Want to see how often a word is used in books by year?  Books.google.com has something called an Ngram Viewer that lets you see how often a particular word or phrase in used across the centuries.  There are some surprises: rifle appears surprisingly often in the seventeenth century, then falls off, coming up in frequency in the nineteenth century.  Of course, remember the limitations of those OCRed books--there are a lot of words that do not appear because the print was hard to OCR.

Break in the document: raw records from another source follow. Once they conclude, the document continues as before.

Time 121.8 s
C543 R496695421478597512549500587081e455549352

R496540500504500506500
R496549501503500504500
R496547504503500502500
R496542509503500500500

The other limitation is that the starting date of many series is used for publication date, even if the issue in question is centuries later (or even wrong).  For example, the Ngram for the word "feminism" had matches in the early seventeenth century but nothing until the twentieth century.  What are those early matches?  One is an error on the Latin word "feminis" in the Malleus maleficarum de Lamiis (and for all I know, it might even mean the same thing, since I think this is a Latin work on witchcraft) and the other is from Chemical Abstracts, vol. 87.  I am sorry, but I do not believe that Chemical Abstracts series really starts in 1620!

1 comment:

Rich Rostrom said...

I've been playing with Ngrams for quite a while now. I didn't realize it went back before 1800.

Incidentally, it will search for phrases as well as words. This allows one to compare the use of a term in a common phrase with its total use, i.e. revealing its use otherwise.

It's fun to look up fairly common words and phrases, and discover how they came and went over the years. There are common phrases now that were unknown in the 1800, and phrases and terms that were far more common then than now.